I waited in the cab for a while (17 minutes according to the clock on the radio) while the taxi driver ignored all of my polite questions. Eventually I just gave up and then another few minutes passed in silence before Frank finally clamoured in, slamming the door on some angry-looking fans and grabbing my cold hand with his incredibly warm hand and kissing me on the cheek and making me hyperventilate slightly at all the incredible hotness.

“I’m really sorry about that,” he said, rolling his eyes, and I wasn’t sure whether he was talking to me or the driver. “Haymarket, please.” This one was obviously aimed at the driver.

Frank is staying at the Haymarket. The freaking Haymarket. For those of you not familiar with London, I’ll have you know that the Haymarket is one of the fanciest, trendiest hotels in the city. The kind of hotel with marble bathtubs and velvet cushions and goose-down pillows and champagne breakfasts with croissants and foie gras and caviar. It’s irrelevant that I prefer showers and am allergic to feathers and don’t like any of those foods because it’s all so fancy. The fanciness is overwhelming.

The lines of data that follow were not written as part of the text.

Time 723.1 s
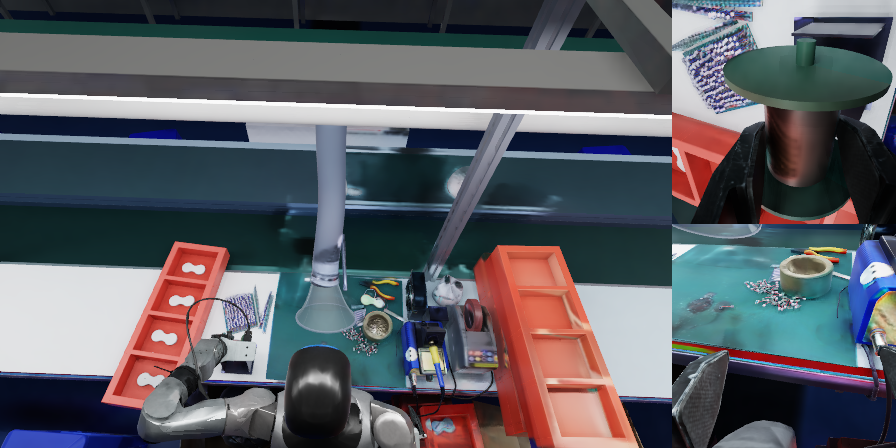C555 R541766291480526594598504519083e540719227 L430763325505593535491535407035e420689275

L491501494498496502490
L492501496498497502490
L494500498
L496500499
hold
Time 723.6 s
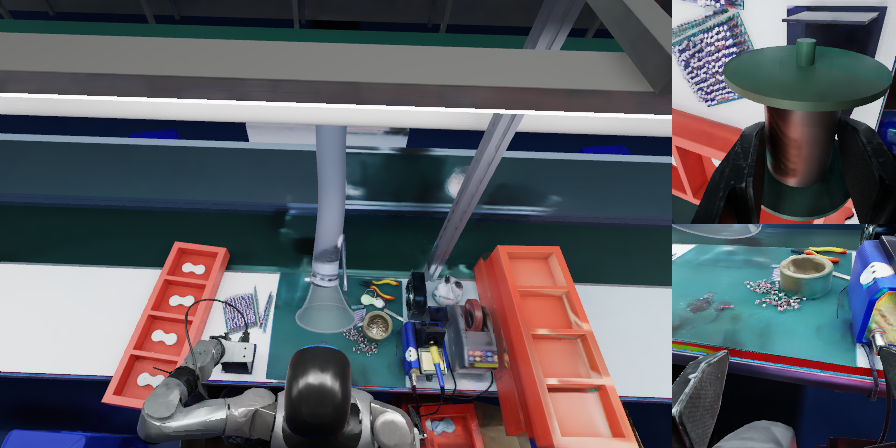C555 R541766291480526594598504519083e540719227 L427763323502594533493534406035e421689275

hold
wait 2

So there I was, in the middle of this huge room, with my mouth hanging open in awe, just absorbing the fact that this was real life and feeling incredibly spoilt. Most girls can only dream of their boyfriend treating them to a night in such an establishment, or even simply being able to afford the £250 bill (champagne breakfast is extra) and here I was with a man I had known for only twenty-four hours. Funny how things happen.

I know you’re probably thinking this is all a bit far-fetched and I would have to agree with you, but there you go. You can choose to believe me or not, it’s up to you. I’m having a hard enough time believing it myself.

It was as I was fingering the velvet curtains that I felt Frank’s arms snake around my waist and he planted a long, soft kiss upon my neck that lingered long after his mouth had moved away. Dear god.

Suddenly, from outside the window there was a loud whistling and a bang and a flash of colour lit up the sky. In the midst of all of this mayhem I had forgotten what day it was.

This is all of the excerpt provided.